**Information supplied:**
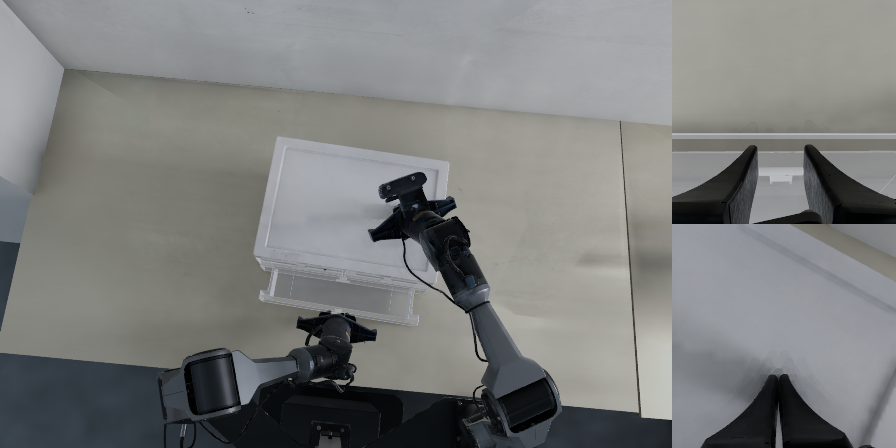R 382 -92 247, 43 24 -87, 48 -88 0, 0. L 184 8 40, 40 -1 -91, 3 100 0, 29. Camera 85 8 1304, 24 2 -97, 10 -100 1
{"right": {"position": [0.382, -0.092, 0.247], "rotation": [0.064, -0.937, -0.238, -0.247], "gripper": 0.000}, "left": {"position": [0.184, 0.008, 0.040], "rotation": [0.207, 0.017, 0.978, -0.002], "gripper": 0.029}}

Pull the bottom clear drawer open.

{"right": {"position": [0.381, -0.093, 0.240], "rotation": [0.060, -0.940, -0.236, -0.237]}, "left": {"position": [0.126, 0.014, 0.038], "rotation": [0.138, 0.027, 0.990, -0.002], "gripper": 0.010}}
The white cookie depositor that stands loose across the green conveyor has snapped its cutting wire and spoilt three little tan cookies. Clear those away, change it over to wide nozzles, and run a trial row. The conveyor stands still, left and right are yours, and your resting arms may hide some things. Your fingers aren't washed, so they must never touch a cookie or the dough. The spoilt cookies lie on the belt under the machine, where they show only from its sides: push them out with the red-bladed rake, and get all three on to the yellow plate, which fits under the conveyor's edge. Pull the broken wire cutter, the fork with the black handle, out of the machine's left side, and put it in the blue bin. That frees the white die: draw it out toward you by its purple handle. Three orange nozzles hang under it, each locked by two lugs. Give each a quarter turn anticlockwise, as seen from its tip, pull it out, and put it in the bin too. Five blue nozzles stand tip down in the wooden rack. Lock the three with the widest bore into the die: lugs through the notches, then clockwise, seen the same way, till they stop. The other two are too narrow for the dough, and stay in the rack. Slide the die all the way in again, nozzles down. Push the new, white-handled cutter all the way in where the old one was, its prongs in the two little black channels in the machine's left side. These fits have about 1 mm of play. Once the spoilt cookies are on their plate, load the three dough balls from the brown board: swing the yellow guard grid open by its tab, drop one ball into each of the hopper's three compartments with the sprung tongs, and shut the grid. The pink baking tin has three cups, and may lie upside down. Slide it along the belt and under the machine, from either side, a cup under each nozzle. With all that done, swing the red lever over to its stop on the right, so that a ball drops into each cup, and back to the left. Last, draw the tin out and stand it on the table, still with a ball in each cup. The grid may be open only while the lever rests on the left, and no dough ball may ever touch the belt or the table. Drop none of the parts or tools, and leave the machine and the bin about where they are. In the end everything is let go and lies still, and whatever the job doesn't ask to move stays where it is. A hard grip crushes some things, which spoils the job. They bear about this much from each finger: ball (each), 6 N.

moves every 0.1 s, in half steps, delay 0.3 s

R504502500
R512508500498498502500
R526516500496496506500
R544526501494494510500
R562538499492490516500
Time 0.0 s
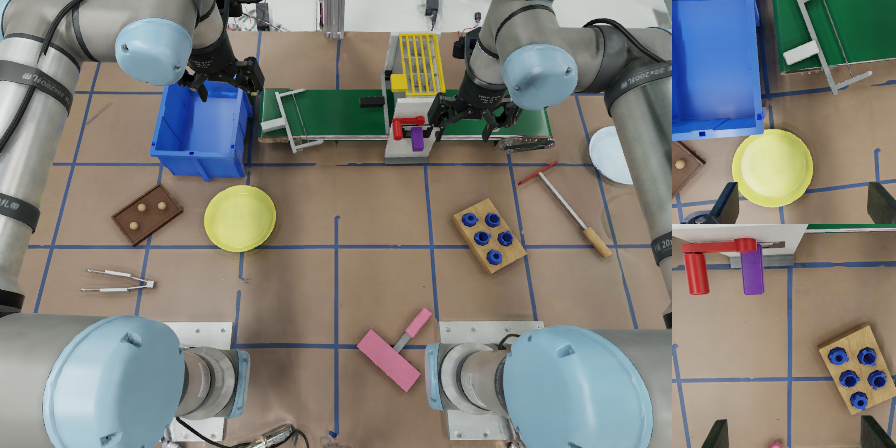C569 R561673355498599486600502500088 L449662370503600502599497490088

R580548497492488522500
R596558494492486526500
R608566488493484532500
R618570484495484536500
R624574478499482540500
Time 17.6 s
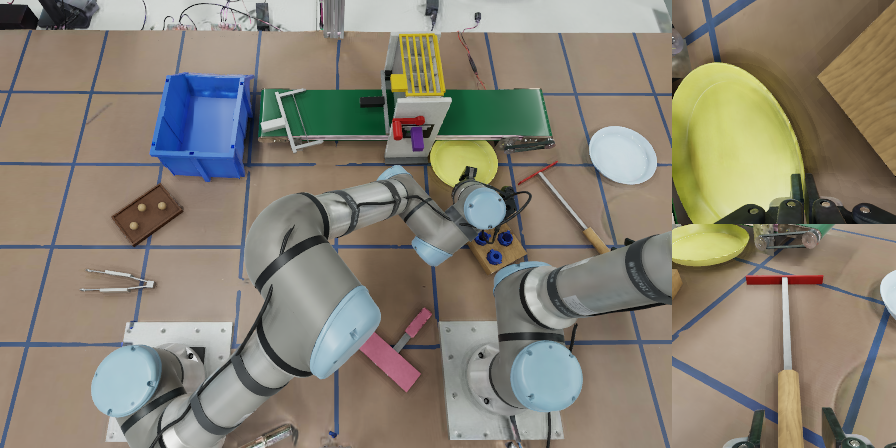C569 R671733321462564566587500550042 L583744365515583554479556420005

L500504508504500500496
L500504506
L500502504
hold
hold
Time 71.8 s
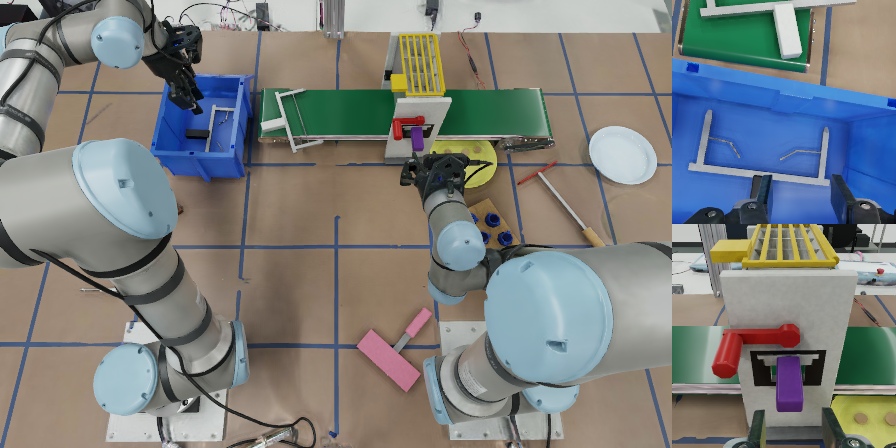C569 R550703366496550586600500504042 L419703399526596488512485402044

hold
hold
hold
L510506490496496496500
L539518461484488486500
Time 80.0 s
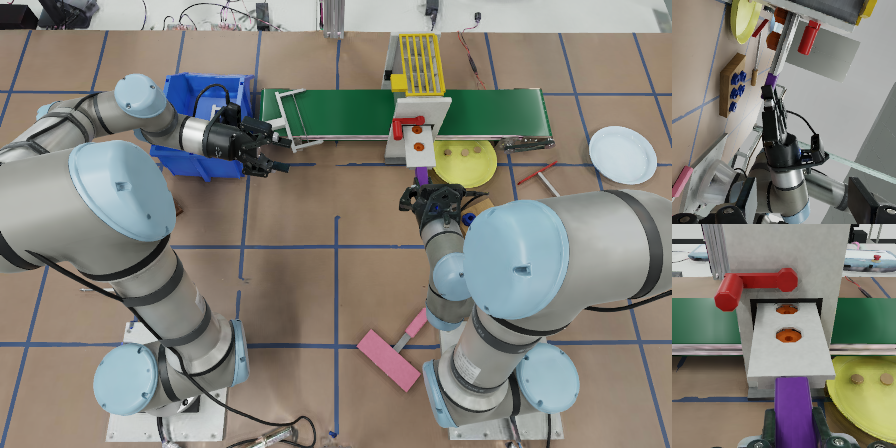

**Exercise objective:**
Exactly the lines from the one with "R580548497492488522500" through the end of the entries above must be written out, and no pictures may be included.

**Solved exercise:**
R580548497492488522500
R596558494492486526500
R608566488493484532500
R618570484495484536500
R624574478499482540500
Time 17.6 s
C569 R671733321462564566587500550042 L583744365515583554479556420005

L500504508504500500496
L500504506
L500502504
hold
hold
Time 71.8 s
C569 R550703366496550586600500504042 L419703399526596488512485402044

hold
hold
hold
L510506490496496496500
L539518461484488486500
Time 80.0 s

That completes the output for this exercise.